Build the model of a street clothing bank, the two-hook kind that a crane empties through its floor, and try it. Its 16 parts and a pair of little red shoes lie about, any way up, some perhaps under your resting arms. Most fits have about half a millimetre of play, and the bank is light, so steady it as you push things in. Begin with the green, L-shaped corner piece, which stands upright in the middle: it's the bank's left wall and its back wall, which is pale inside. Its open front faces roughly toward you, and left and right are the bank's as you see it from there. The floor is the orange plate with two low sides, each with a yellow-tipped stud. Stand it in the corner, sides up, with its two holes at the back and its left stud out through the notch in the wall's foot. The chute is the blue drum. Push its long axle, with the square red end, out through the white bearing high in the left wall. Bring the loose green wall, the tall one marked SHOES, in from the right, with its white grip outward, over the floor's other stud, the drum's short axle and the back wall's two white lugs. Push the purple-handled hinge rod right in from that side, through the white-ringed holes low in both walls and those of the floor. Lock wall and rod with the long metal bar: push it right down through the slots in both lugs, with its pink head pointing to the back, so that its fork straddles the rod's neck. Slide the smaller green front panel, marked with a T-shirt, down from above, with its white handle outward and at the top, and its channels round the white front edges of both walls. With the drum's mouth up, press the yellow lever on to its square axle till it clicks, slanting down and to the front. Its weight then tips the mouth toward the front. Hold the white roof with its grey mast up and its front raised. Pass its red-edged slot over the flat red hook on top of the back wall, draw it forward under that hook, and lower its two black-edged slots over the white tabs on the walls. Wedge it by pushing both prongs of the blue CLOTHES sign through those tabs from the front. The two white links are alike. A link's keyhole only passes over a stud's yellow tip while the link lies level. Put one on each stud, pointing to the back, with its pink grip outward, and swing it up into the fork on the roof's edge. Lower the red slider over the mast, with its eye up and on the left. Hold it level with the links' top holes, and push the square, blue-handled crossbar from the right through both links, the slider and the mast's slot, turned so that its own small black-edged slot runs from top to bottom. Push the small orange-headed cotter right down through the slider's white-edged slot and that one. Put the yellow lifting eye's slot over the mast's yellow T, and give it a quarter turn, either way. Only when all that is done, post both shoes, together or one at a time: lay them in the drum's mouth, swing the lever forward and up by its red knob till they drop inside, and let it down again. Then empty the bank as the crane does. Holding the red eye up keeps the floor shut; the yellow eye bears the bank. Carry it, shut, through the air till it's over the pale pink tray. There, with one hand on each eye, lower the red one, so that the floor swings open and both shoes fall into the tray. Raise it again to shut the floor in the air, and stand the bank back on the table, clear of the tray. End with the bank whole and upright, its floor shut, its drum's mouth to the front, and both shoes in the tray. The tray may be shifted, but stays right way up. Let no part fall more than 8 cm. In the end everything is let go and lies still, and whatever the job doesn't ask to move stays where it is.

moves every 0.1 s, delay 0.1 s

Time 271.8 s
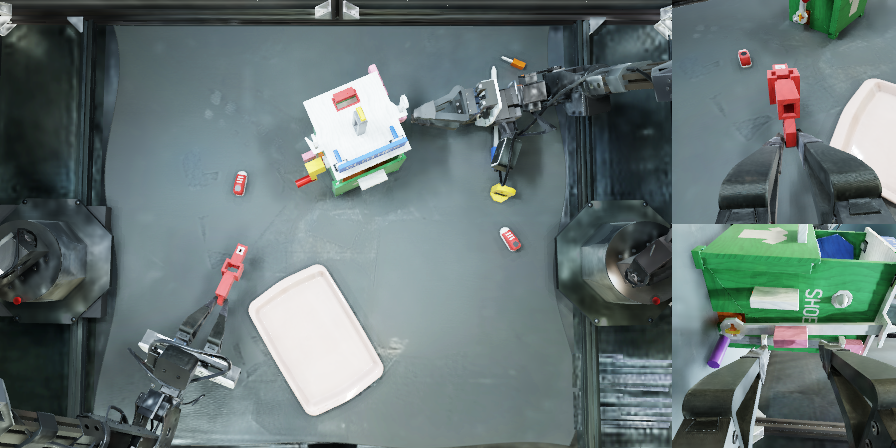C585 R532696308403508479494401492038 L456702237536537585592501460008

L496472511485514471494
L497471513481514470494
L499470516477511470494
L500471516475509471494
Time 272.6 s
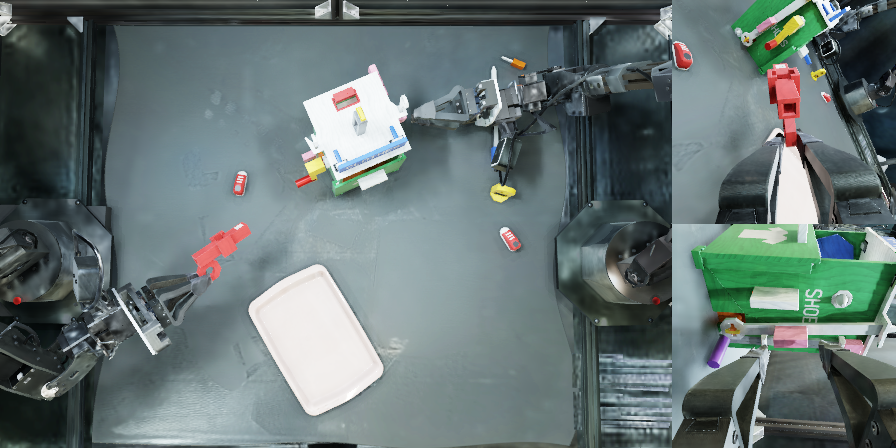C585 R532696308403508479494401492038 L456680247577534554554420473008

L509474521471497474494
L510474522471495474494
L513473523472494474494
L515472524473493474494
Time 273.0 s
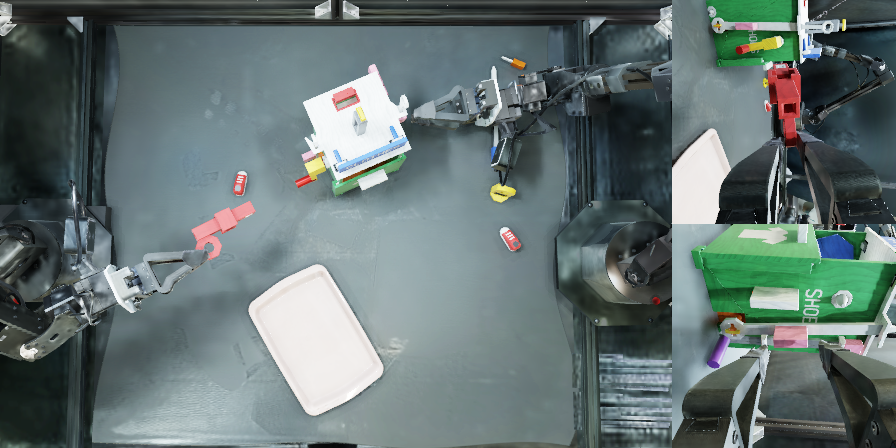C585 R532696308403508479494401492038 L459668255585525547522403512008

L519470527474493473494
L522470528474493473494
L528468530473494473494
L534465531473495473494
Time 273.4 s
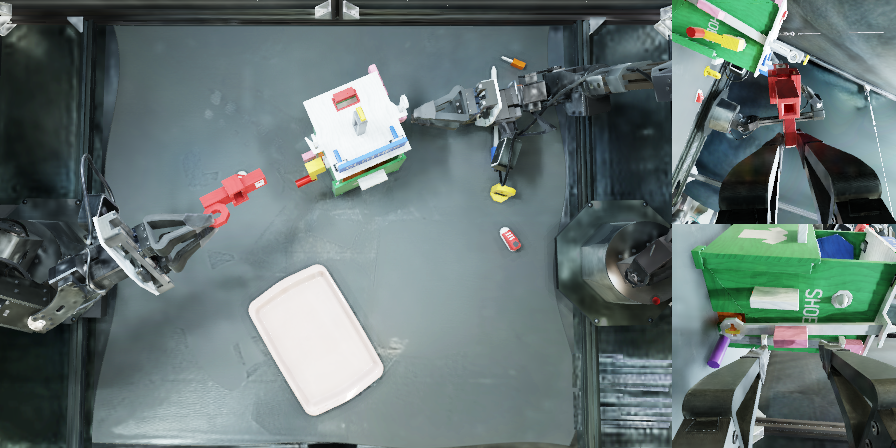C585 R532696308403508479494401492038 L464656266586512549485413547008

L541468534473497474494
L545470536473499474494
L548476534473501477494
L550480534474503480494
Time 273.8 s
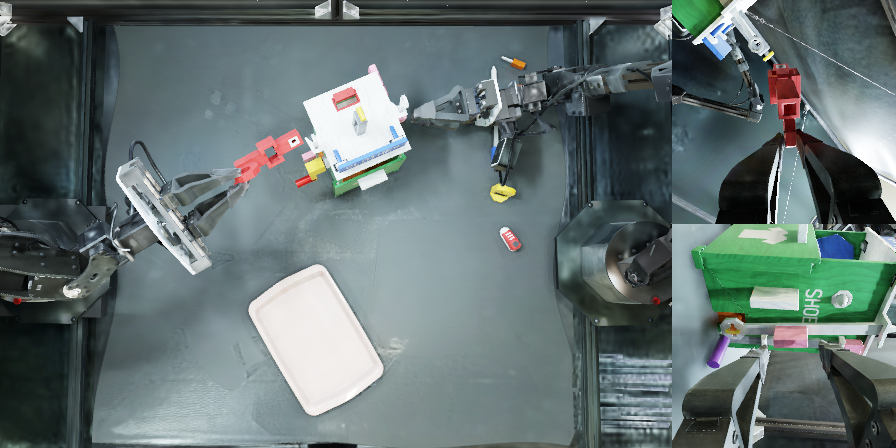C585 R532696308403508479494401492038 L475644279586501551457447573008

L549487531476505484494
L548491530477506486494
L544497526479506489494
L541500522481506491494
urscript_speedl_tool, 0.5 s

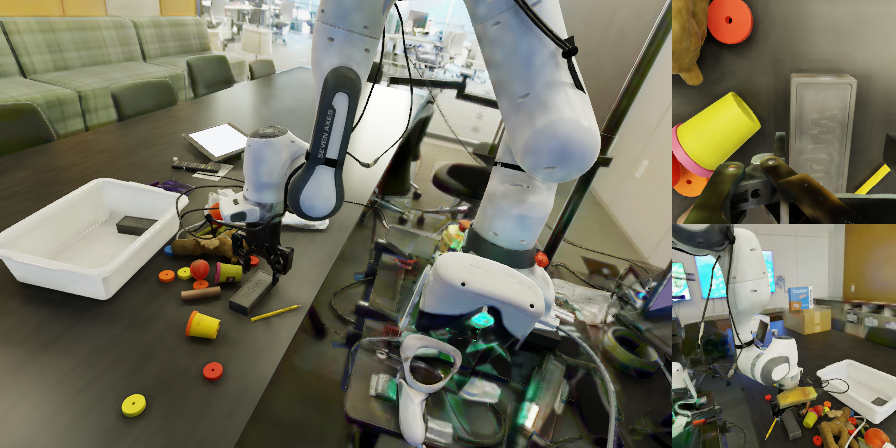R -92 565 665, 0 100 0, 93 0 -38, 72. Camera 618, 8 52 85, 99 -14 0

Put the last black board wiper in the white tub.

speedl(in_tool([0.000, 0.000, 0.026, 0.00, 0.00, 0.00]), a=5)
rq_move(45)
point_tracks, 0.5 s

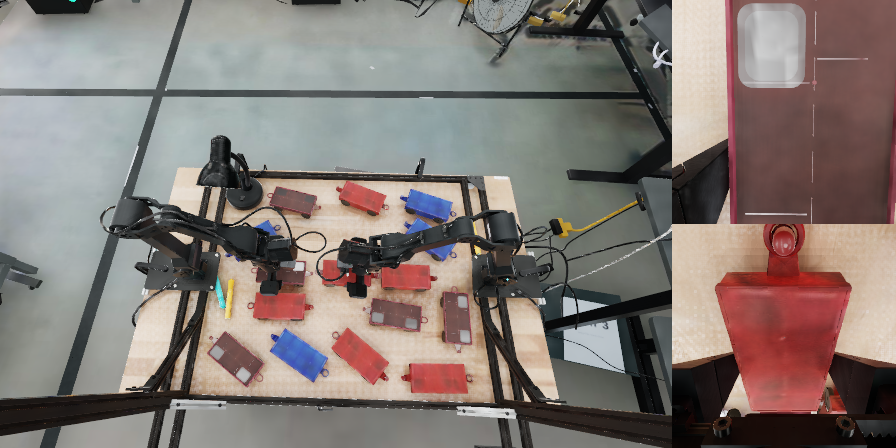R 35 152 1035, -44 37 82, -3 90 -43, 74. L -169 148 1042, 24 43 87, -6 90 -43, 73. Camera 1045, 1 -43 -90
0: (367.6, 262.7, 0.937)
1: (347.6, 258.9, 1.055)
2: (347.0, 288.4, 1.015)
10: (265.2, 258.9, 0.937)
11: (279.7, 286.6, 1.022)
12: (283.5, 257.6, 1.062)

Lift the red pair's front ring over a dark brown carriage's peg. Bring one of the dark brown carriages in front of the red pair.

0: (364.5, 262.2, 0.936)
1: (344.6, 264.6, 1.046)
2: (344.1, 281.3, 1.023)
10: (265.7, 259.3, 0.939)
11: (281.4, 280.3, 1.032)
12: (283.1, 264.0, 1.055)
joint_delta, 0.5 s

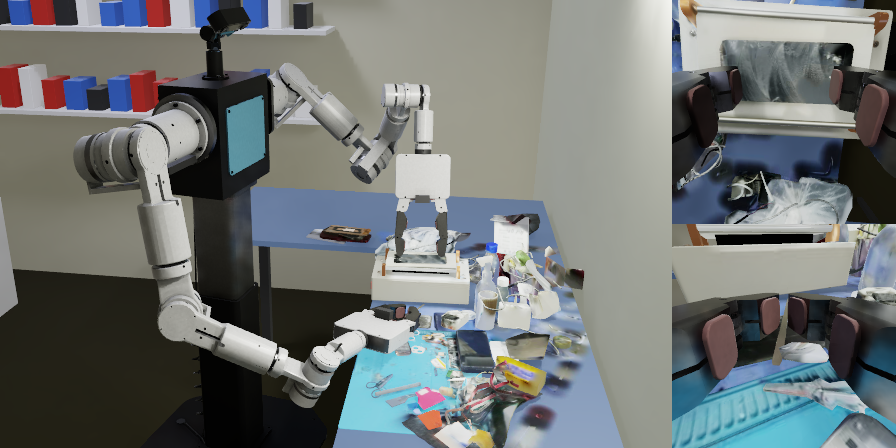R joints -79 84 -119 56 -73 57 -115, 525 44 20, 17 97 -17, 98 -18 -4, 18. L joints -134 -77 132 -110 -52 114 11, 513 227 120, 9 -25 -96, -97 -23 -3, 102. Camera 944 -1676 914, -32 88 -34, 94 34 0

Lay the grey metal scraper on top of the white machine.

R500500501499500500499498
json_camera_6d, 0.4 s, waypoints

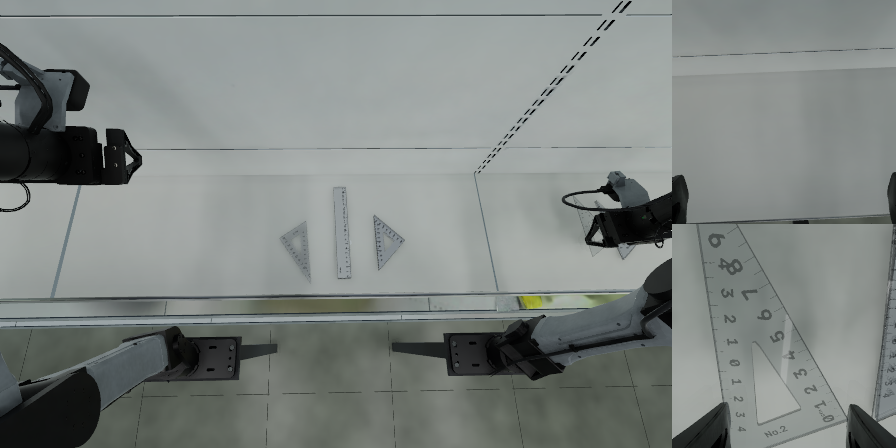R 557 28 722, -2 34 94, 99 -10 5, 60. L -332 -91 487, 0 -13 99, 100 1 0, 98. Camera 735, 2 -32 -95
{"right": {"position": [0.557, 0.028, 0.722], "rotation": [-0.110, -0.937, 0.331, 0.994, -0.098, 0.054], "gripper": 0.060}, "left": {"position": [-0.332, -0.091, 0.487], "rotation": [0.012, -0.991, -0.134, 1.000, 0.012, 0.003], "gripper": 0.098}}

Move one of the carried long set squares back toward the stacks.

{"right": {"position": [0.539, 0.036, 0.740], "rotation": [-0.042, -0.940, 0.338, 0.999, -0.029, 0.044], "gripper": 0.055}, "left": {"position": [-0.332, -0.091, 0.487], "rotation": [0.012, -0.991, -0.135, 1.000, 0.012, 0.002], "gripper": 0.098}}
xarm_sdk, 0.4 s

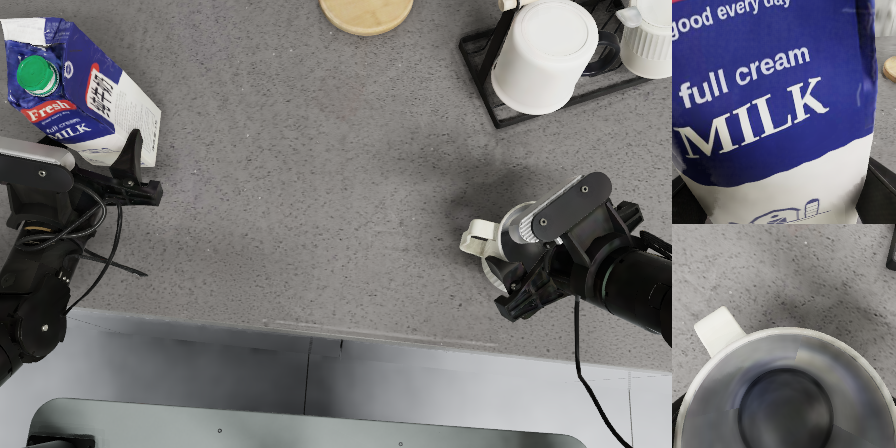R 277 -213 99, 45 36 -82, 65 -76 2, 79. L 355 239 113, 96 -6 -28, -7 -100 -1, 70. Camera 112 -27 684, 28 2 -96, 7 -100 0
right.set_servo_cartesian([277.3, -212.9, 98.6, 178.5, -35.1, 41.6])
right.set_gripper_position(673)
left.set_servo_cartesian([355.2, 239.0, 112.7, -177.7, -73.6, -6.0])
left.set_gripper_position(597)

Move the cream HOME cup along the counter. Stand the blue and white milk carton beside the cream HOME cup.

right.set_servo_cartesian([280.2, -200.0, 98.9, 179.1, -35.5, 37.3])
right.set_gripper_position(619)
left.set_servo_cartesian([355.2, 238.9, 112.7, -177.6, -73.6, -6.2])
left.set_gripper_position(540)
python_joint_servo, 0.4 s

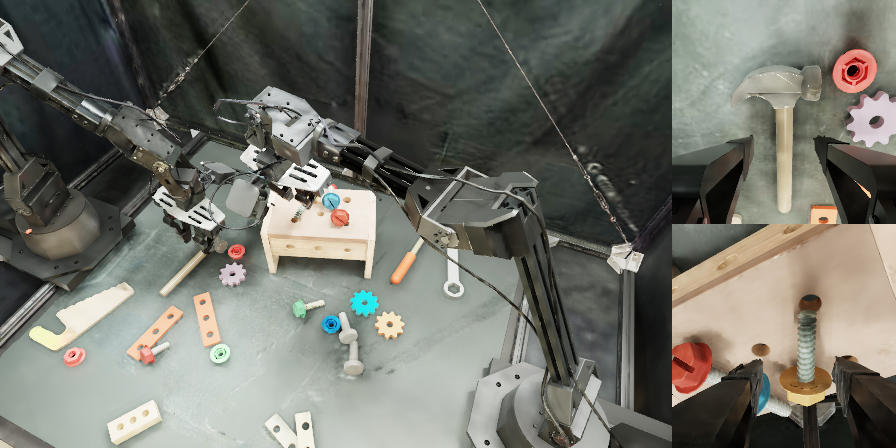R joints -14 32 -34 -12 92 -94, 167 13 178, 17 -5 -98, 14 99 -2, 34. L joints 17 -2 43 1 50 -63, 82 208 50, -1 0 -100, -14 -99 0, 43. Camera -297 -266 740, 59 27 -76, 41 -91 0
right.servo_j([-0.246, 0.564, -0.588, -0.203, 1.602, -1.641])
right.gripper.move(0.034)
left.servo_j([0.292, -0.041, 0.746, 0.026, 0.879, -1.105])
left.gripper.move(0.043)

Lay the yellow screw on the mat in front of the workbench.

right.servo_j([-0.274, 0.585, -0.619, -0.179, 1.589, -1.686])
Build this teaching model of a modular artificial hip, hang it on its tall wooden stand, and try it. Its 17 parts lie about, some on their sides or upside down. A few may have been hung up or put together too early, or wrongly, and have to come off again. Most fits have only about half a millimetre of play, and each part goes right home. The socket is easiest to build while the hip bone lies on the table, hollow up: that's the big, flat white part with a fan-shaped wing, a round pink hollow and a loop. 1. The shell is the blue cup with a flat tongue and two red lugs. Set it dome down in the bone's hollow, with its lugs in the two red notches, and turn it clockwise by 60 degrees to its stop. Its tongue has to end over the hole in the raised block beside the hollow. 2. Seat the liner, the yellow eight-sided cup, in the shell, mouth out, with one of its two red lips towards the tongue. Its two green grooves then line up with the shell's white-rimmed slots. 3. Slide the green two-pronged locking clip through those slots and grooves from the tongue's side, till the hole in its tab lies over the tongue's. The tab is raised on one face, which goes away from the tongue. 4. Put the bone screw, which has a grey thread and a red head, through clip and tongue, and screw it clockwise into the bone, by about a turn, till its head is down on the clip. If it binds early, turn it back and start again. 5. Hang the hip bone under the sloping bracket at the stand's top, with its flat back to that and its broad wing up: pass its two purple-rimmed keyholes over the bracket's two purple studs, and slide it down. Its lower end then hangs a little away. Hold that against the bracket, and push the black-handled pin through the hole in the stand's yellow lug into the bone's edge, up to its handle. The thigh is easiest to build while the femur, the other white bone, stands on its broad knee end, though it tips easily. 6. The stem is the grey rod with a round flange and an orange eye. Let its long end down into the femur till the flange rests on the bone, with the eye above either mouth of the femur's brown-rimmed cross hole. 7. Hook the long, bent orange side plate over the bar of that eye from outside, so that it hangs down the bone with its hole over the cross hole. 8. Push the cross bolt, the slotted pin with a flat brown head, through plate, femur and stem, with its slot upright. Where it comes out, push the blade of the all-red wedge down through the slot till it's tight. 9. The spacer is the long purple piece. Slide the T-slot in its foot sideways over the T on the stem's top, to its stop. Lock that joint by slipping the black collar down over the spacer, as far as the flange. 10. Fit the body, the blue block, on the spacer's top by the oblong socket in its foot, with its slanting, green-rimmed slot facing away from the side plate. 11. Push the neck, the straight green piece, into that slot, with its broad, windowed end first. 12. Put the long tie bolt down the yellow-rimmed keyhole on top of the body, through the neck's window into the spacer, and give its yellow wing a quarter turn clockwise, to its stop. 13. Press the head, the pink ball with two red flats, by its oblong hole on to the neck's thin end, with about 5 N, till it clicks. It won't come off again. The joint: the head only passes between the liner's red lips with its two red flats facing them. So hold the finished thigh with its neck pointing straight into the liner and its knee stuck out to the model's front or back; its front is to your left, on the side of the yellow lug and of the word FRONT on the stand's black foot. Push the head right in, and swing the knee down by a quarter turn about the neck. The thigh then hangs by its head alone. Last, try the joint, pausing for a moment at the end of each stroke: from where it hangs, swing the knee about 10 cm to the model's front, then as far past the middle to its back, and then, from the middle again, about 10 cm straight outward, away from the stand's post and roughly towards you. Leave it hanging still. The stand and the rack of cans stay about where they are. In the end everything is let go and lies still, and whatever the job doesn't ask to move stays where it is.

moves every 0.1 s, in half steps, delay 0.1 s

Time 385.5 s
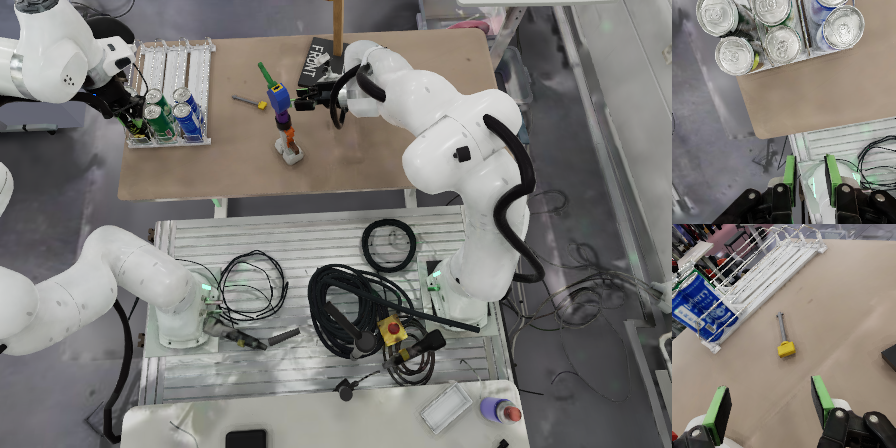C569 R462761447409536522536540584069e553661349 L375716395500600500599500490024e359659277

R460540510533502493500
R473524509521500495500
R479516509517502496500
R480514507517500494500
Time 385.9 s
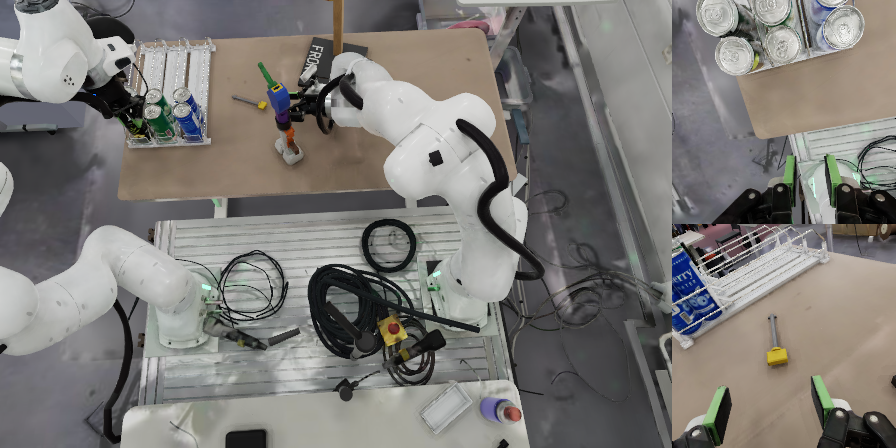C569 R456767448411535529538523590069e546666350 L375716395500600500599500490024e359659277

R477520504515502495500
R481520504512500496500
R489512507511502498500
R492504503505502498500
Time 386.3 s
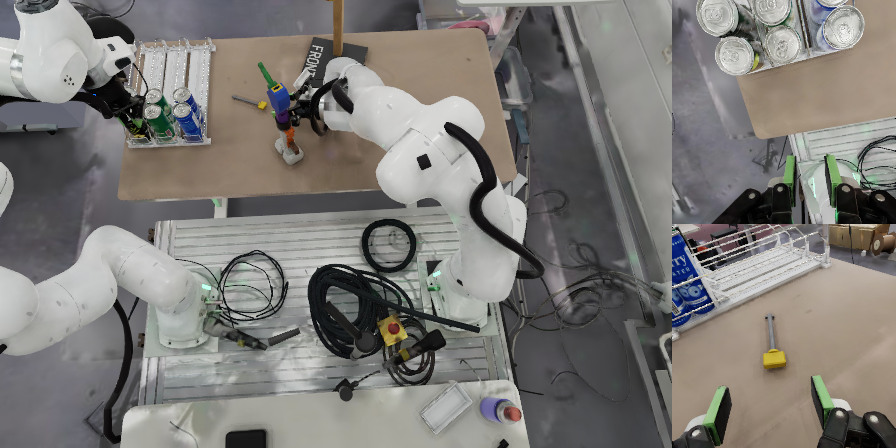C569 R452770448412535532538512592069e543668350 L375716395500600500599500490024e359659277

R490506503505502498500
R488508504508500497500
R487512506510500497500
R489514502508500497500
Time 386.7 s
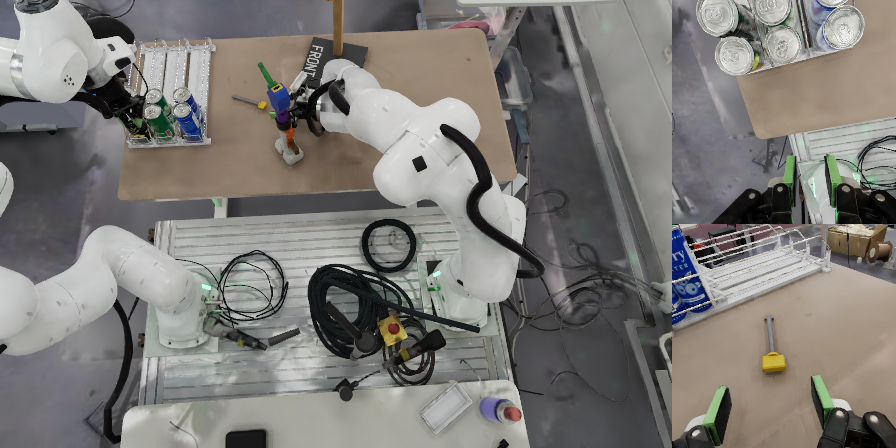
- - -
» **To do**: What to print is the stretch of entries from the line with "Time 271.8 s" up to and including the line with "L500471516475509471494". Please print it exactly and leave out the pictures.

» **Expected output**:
Time 271.8 s
C585 R532696308403508479494401492038 L456702237536537585592501460008

L496472511485514471494
L497471513481514470494
L499470516477511470494
L500471516475509471494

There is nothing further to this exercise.